Christian Living Stories: Loving in Deed

One day my mother helped throw her littlest brother out of the haymow.

The haymow, a hay storage area high up under our barn’s roof, was one of the five farm kids’ favorite play places.

The farm cats loved the haymow, too. There, they could run, jump, and chase each other to their hearts’ content. That day, as they frolicked, one of them misjudged the edge and fell out. The youngsters watched, fascinated, as it twisted, turned, somersaulted, and finally landed on its feet, unhurt, on the wooden “driveway” two stories below!

“Did you see that?” the kids asked. Their next question was perfectly logical (well, almost): “Do you suppose a person could land on his feet like that?”

The four oldest kids could only think of one way to find out. They grabbed their youngest brother’s arms and legs, dragged him kicking and screaming to the edge, threw him out, and watched to see what would happen.

Two things happened. First, Gilbert did not land on his feet. Second, it was about two weeks before any of the four older children could sit down again!

That all-too-true incident underscores the Bible’s emphasis on “love your neighbor.”

Because any of us can get “thrown out of the haymow” at any time. Sickness, accidents, divorces, natural disasters, wars, or crimes can do it.

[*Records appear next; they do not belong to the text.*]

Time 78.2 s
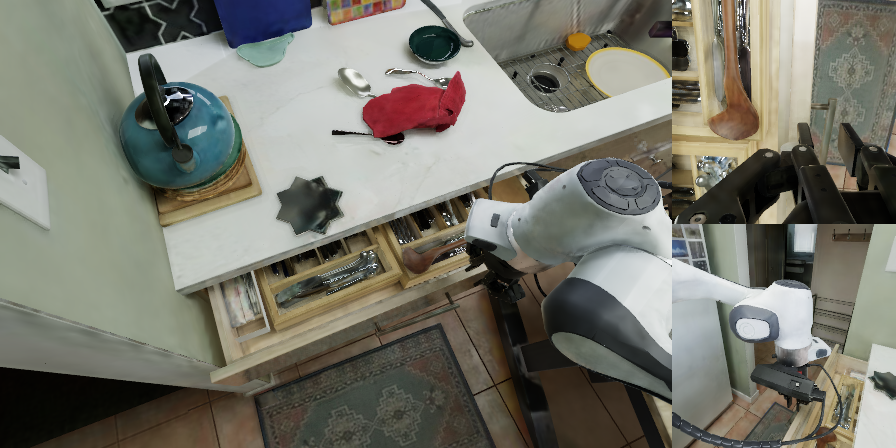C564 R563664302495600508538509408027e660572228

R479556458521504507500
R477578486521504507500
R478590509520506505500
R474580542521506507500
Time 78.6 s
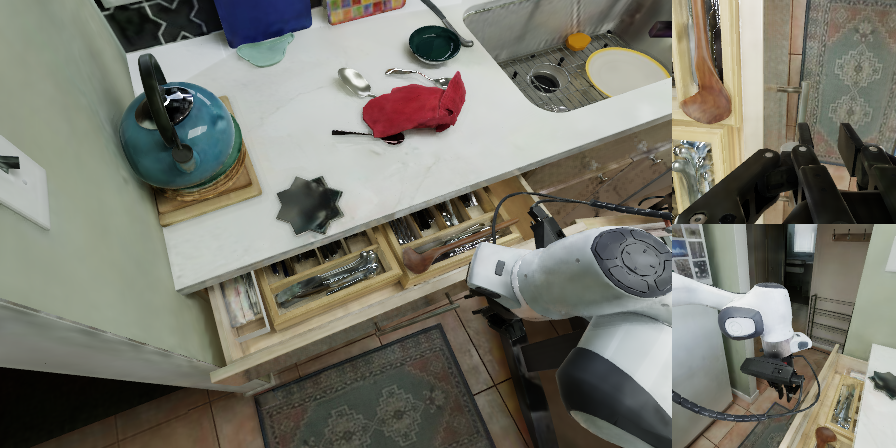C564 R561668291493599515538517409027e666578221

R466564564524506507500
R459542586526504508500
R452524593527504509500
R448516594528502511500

We try to solve those problems ourselves. But sometimes, as with Gilbert, a “safe landing” just isn’t possible. The Bible teaches we’re to be there to pick each other up, help mend any broken bones, and get each other back on our feet, healed.

I went to church for many years without ever understanding what the Bible meant by “love your neighbor.” Finally, I learned it isn’t about feeling love; it’s doing it. Love means to help, to be kind, to give, to visit, comfort, and encourage, to show each other courtesy, patience, forgiveness, and mercy. We’re to do that for our own families, for the poor, immigrants, orphans, widows, and single mothers, for the sick, handicapped, prisoners, lonely, and elderly, for government workers, Christians from other churches, and even our enemies. We’re to help with needs they can’t meet, like food, clothing, housing, jobs, money, and justice.

Is it important? God sees how much we love him by how much we love our neighbors! Jesus said, “Whatever you did for one of the least of these brothers of mine, you did for me” (Matthew 25:40).

Biblical love is selfless. It means asking, “If Jesus were sick, out of work, hungry, or homeless, how would I help him?” It means walking where others walk. It means learning the real needs of our real neighbors. Above all, it means doing.